En tercer lugar, y aunque podríamos detenernos en cualquiera de los puntos de este evangelio tan sugerente, hay uno que merece especial atención. Dice Jesús: “Si cuando vas a presentar tu ofrenda sobre el altar, te acuerdas allí mismo de que tu hermano tiene quejas contra ti, deja allí tu ofrenda ante el altar y vete primero a reconciliarte con tu hermano”. Es un texto precioso e increíblemente exigente. Dios no quiere un culto vacío, ofrendas externas. La ofrenda verdadera es que vivas reconciliado con tu hermano, que vivas amando y perdonando. Entonces ahí sí tendrá sentido ofrecer al Señor, no ya algo externo, sino la vida entera. Lo dice de una manera bellísima el Salmo 50: “Los sacrificios no te satisfacen. Si te ofreciera un holocausto, no lo querrías. El sacrificio agradable a Dios es un espíritu quebrantado. Un corazón quebrantado y humillado, tú oh Dios no lo desprecias”. Ofrecer algo al Señor (tradúcelo, ir a la oración o a ir misa) cuando tu corazón está lleno de rencor o de ira, ¿no es una contradicción, una hipocresía, un gran pecado?
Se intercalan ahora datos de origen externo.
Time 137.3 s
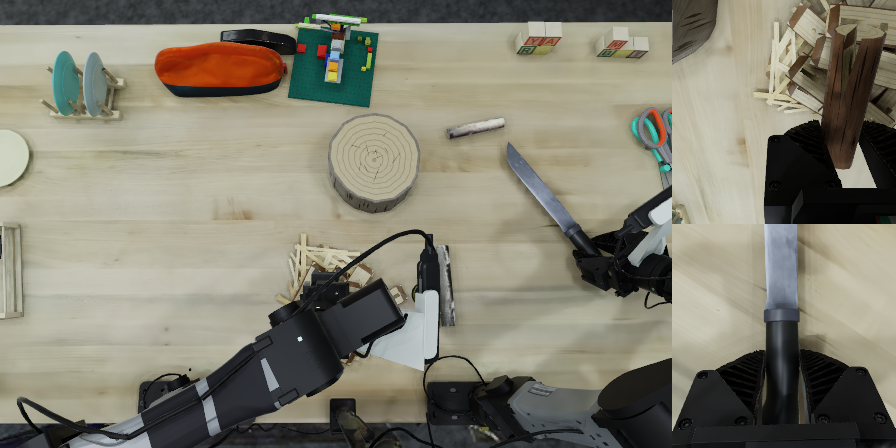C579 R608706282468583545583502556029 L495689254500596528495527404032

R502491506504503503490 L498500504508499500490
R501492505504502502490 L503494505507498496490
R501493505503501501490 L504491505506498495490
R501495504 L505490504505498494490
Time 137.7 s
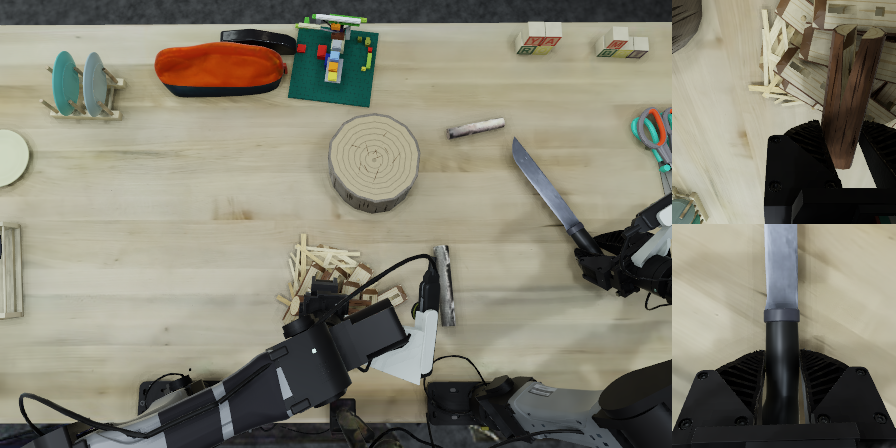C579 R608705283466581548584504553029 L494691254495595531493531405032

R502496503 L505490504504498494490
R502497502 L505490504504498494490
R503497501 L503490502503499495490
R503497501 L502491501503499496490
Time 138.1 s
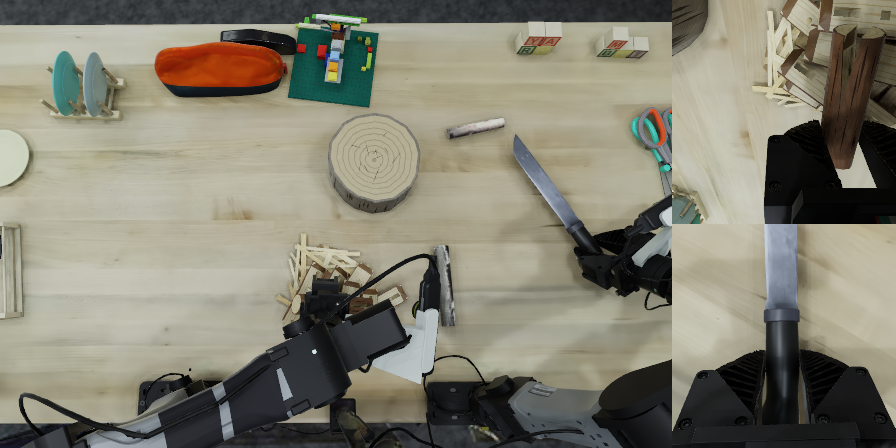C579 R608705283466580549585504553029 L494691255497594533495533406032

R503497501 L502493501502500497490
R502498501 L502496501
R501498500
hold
Pregúntate: ¿con quién tienes que reconciliarte o qué rencores tienes que quitar en ti para poder ofrecer a Dios un corazón humilde y lleno de amor?
CONCLUSIÓN
Pues que este evangelio te lleve a vivir una fe cristiana más radical, lejos de todo cumplimiento, y camines envuelto en un amor que siempre te pedirá más: más radicalidad, más entrega, más generosidad.
ORACIÓN
Señor Jesús, muchas veces sigo enredado en el cumplimiento y me conformo con el mínimo. Haz que viva el amor hasta las últimas consecuencias y que destierre de mí toda clase de rencor y de odio. Que viva reconciliado contigo, con mis hermanos, incluso conmigo mismo. Enséñame, Señor, a amar como tú.